James DeSilva, 83, collector and founder of the Stuart Collection at the University of California, San Diego, died of a stroke Sept. 12 in Rancho Santa Fe, Calif. In 1982, he established the innovative collection in partnership with UCSD, using his middle name to keep a low profile, and began commissioning site-specific public works that are scattered throughout the extensive campus. The collection currently contains works by 15 artists, including Niki de Saint Phalle, Robert Irwin, Alexis Smith, Elizabeth Murray, Nam June Paik, Terry Allen and John Baldessari. Ownership of the works will be transferred to the university. DeSilva also served on the boards of the San Diego Museum of Art and the city's Museum of Contemporary Art.

Michel Majerus, 35, Berlin-based painter, died Nov. 6 in a plane crash in Luxembourg, where he was born. He was known for his brightly colored large-scale painting installations that borrow from art history and such popular sources as advertising and graphic design. He also received attention at Cologne's Kunstverein in 2000 for a work that functioned as a half-pipe for skateboarders. He showed in numerous international exhibitions, including the Taipei Biennial (2000) and Manifesta in Luxembourg (1998). His first solo U.S. exhibition was held in September-October 2002 at Friedrich Petzel Gallery in New York [see A.i.A., Dec. '02].

Nancy S. Nichols, 57, cultural headhunter, died Oct. 2 of Lou Gehrig's disease in Rhinebeck, N.Y. She received her Ph.D. in Islamic art from Harvard and spent a year in Turkey as a Fulbright fellow in 1979-80. In 1996, she joined Heidrick & Struggles, an executive search firm, where she was a managing partner. As chief of its education and nonprofit section, she helped numerous museums, universities and foundations fill top posts. Among her clients were the Metropolitan, the Whitney and the Museum of Modern Art in New York, the Smithsonian Institution, L.A. MOCA, the Israel Museum in Jerusalem, and the Doris Duke Charitable Foundation.

Quita Brodhead, 101, abstract painter, died Sept. 4 in Bryn Mawr, Penn. Her early work consisted mostly of impressionistic nudes and still lifes painted with a bold palette. In the 1950s, her brightly colored canvases became increasingly abstract.
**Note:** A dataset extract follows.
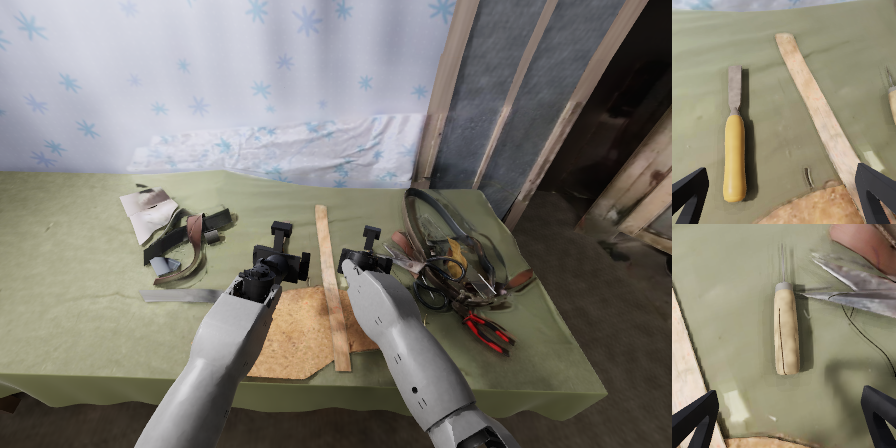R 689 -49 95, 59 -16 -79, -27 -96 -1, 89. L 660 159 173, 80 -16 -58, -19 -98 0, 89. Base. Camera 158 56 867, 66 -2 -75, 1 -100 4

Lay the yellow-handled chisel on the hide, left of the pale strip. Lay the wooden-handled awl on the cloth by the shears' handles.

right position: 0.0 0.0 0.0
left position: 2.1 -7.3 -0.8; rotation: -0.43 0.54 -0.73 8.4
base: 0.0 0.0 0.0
Exhibitions commemorating her 100th birthday were mounted in 2001 at the Pennsylvania Academy in Philadelphia and at Hollis Taggart Galleries in New York.

Robert Winthrop White, 81, sculptor, died Sept. 21 in Smithtown, N.Y. A grandson of architect Stanford White, he was known for creating the statue of General John J. Pershing at Pershing Park in Washington, D.C. His works were shown in New York at James Graham & Sons Gallery and Davis Galleries (now Davis and Langdale). He also taught art at SUNY-Stony Brook from 1967 to '87.